American baseball player (born 1976)

Jermaine Marcel Clark (born September 29, 1976) is an American former Major League Baseball player who played for several teams between 2001 and 2005.

==Amateur career==
A native of Berkeley, California, Clark attended Will C. Wood High School and the University of San Francisco. In 1995, he played collegiate summer baseball with the Kenosha Kroakers of the Northwoods League (becoming the first Kroaker alumnus to play in the majors), and in 1996 for the Chatham A's of the Cape Cod Baseball League, where he was a league all-star, helped lead the team to the league championship, and was named co-MVP of the league's playoffs. Clark was selected by the Seattle Mariners in the 5th round of the 1997 MLB draft.

==Professional career==
His major league debut came on April 3, , with the Detroit Tigers. In his major league career, he also played for the Texas Rangers, San Diego Padres, Cincinnati Reds, and Oakland Athletics.
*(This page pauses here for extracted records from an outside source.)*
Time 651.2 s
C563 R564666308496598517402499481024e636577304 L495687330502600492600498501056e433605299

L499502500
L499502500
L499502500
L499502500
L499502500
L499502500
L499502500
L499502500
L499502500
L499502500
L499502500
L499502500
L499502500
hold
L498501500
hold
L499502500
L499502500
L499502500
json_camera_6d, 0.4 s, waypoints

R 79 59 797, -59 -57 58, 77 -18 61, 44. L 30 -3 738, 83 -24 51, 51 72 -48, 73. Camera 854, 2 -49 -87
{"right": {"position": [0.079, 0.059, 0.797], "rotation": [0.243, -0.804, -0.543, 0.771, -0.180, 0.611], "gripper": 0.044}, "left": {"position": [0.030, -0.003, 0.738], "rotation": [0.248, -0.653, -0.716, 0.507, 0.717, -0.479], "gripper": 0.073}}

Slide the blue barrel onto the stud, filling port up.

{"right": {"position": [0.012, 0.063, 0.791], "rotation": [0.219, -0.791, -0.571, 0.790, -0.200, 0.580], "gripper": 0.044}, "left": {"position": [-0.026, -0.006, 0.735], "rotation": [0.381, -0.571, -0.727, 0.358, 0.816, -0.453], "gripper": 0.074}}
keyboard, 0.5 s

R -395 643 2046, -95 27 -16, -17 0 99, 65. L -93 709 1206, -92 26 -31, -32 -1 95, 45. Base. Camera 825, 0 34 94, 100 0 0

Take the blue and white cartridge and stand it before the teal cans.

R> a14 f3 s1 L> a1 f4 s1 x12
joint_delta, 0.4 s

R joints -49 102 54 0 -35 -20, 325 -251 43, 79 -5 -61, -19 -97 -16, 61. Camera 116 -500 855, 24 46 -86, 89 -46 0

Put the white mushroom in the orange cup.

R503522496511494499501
He played second base and all three outfield positions in his 46-game career, but he only managed to hit .154 during his time in the big leagues.

==Scouting & coaching career==
After his playing career ended, Clark has worked as a scout for the Oakland Athletics, and an assistant coach for Fresno State University's baseball team. He is currently the Northern California area scout for the Colorado Rockies.